В зале на столах с белыми скатертями сверкала золотыми ободками посуда, поблёскивали ножи, вилки. С кухни разносился вкусный насыщенный запах бефстроганов. Тощий, длинношеий музыкант, по прозвищу Вова Дуреман, настраивал бас-гитару на невысокой сцене. Официанты принимали заказы и несли первые полные подносы. Посетители закуривали, приглядывались друг к другу, некоторые уже прикидывали возможный «улов».

Здесь были пехотный майор, капитан-танкист и морской офицер, несколько всем известных завсегдатаек – вятских людок, светок, маринок; парочка продажных лахудр, на которых посетители из местных уже не клевали; компаниями – шпана, студенты, шулера, командированные – инженеры из Куйбышева, снабженцы из Астрахани, театральные артисты из Йошкар-Олы и, конечно, с толстыми лопатниками грузины, снявшие огромные фуражки в гардеробе…

Что может быть в России уютнее, чем провинциальный ресторан! В него, как реки в море, стекаются судьбы. Здесь растворяется вся прошлая жизнь. Здесь хочется жить только теперешним мгновением! Алексей усмехнулся этой продолжительной мысли, оглядел мельком зал и снова обнял Елену за талию, прижал к себе. Почему оглядел зал мельком? Потому что не на что и не на кого ему больше смотреть, кроме как на свою Ленку! Он уже исцеловал её в щёки, в шею, в руки, он её уже всю обжал, изобнимал, перещупал… Она только и знала, что оправляла лилово-красное, из тонкого шифона платье да беспокоилась, чтоб Алексей не порвал на ней чёрные колготки в сеточку, итальянские… А сама льнула к нему не меньше, чем он к ней! Зелёные глаза лучились, влюблённо щурились. Проснувшаяся, будто вулкан, сила первой любви опять обворожила их, как в школьные годы, сделала сумасшедшими.

– Ты вспоминал меня?

– Очень часто.

– Я ждала тебя… Иногда смотрю на двери в магазине – вдруг сейчас Лёша появится.

– Сегодня появился.

– Почему раньше не заходил, когда был в Вятске?

– Третий лишний… Ты за лётчика замуж собралась, – безревностно шептал Алексей, целуя Елену в ухо: – Почему от него сбежала?
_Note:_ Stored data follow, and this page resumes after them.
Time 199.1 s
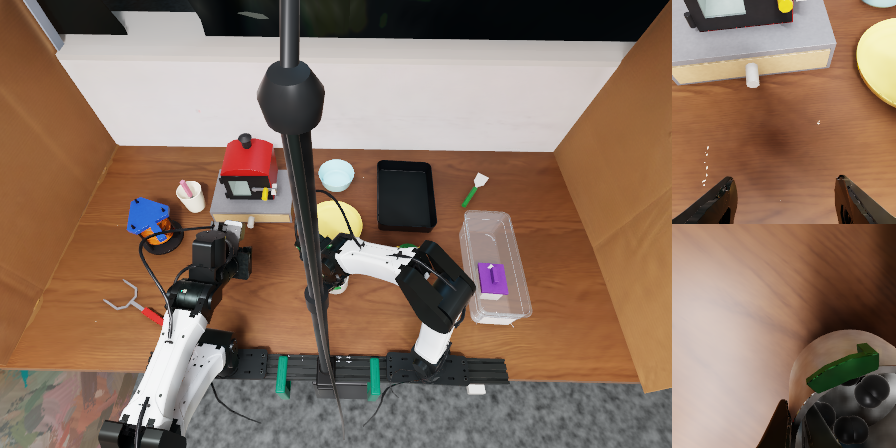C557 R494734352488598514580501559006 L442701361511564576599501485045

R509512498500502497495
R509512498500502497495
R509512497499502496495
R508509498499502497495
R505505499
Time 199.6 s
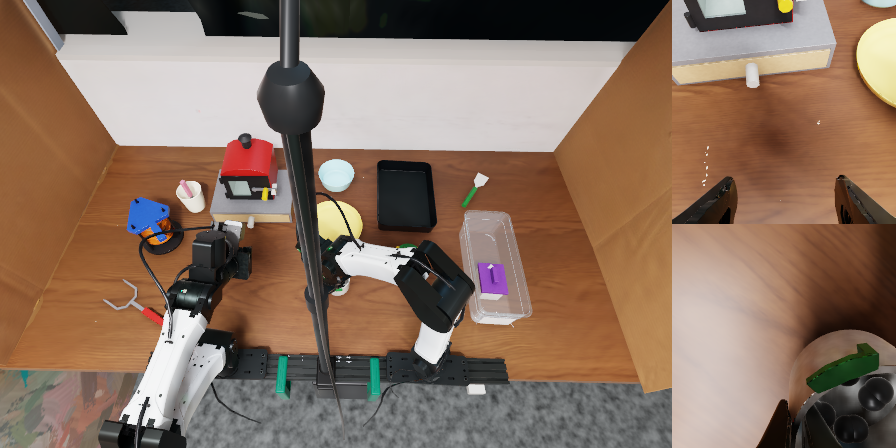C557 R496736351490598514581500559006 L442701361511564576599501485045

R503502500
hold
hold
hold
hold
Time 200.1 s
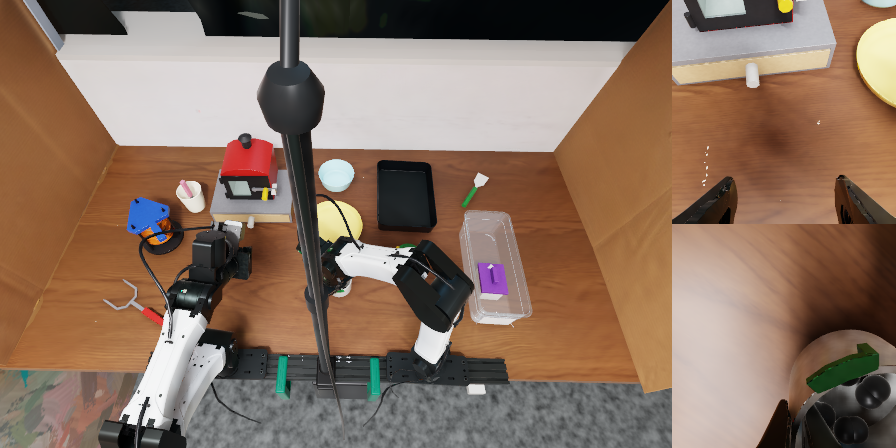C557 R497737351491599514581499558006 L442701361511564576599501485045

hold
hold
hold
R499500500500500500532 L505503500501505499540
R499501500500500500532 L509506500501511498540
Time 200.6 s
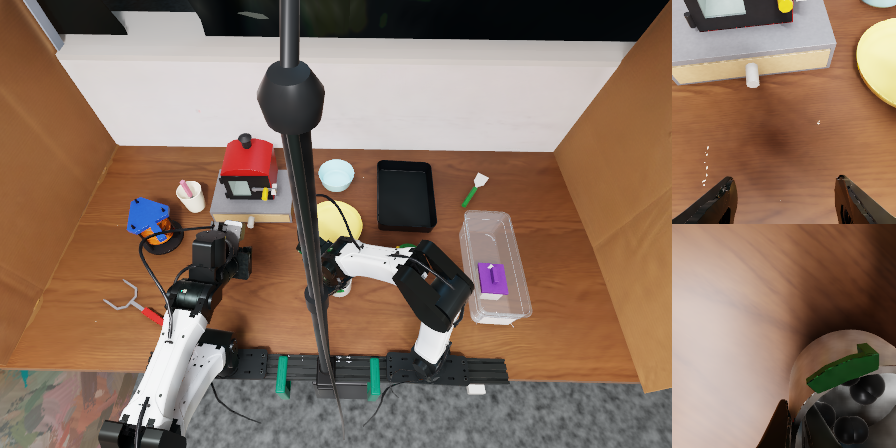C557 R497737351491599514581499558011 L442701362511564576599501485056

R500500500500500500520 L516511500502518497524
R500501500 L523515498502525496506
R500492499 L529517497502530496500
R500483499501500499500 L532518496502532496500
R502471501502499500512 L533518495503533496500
– Бабушка научила, – искренно отвечала Елена. – Всё хорошее, что было с женихом до замужества, подели, говорит, на три. А всё плохое умножь на три. Тогда и получишь счастье своей супружеской жизни… Я после этой арифметики с порога ЗАГСа и рванула. Лётчик ревнивый, придирчивый… Не моё! – Она смело, естественно и без стеснения обняла Алексея за шею: – Это ты, Лёшенька, навсегда. С тобой в любое время как с родным. А другие – они… они глупые. Мужики вообще очень глупые… Претензии какие-то, ревность, обиды. Не хочу вспоминать! Я с тобой… сегодня… Всегда с тобой.
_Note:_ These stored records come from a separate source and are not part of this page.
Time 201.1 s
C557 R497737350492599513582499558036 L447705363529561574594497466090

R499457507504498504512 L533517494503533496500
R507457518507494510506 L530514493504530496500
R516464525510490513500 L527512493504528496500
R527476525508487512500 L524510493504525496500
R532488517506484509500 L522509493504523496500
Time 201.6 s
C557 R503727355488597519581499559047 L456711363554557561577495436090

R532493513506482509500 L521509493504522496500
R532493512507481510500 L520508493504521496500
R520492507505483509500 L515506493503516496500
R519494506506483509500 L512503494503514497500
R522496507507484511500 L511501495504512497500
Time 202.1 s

Он пьянел. Она пьянела. Пьянели от первого бокала вина, от хриповатого голоса Вовы Дуремана, который на жутком английском запел битловскую песню «Эс ту дей», пьянели от ресторанного зала с синим, распутным табачным дымом, от пролетавших бабочек в горошек на белых рубашках официантов…
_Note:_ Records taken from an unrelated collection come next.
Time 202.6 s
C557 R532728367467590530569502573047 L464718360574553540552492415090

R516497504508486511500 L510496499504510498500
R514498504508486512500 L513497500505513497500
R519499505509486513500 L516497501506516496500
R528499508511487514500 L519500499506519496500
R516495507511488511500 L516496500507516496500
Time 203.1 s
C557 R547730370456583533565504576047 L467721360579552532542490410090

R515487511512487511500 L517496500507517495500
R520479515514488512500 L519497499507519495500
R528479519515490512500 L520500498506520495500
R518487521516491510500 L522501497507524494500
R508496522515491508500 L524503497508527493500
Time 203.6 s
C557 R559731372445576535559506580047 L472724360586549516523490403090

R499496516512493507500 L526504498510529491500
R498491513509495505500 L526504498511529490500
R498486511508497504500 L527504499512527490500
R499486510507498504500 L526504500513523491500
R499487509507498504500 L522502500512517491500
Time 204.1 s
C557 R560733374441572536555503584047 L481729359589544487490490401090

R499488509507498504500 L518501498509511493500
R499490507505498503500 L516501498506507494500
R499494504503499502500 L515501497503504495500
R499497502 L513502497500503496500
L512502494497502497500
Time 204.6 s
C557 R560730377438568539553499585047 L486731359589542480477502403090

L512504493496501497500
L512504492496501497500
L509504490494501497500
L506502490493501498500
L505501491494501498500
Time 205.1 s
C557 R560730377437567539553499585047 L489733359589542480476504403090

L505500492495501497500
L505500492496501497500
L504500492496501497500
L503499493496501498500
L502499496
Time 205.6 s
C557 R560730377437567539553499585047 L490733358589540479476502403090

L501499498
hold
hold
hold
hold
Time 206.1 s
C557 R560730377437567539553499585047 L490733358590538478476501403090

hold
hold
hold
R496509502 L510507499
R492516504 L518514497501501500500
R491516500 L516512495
Столик, за которым они сидели, стоял в углу зала, у колонны, для них – выигрышно: никому глаза их нежность не мозолила. Ресторанный вечер тем часом раскочегаривался. Все громче голоса, смех. Всё больше дыма. Пьянее и умильнее посетители. Площадка перед сценой с каждой песней заполнялась танцующими.

– Для нашего дорогого гостя из Москвы, – объявлял Вова Дуреман, получив очередной «парнас», – Алексея Ворончихина мы исполняем эту песню. Из репертуара Джо Дассена.

– Лёша, это тебя! – с изумлением сказала Елена.

Алексей огляделся: московского двойника быть не могло, именного сходства тоже. Он вышел в центр зала, чтобы понять, кто решил приветствовать его песней, не пожалел пятёрку. Вова Дуреман уже с микрофонной гнусонцой запел, подлаживаясь под популярного французского шансонье: «Мир, в котором нет тебя…»

– Танька? Вострикова? – Алексей сперва не признал бывшую соседку.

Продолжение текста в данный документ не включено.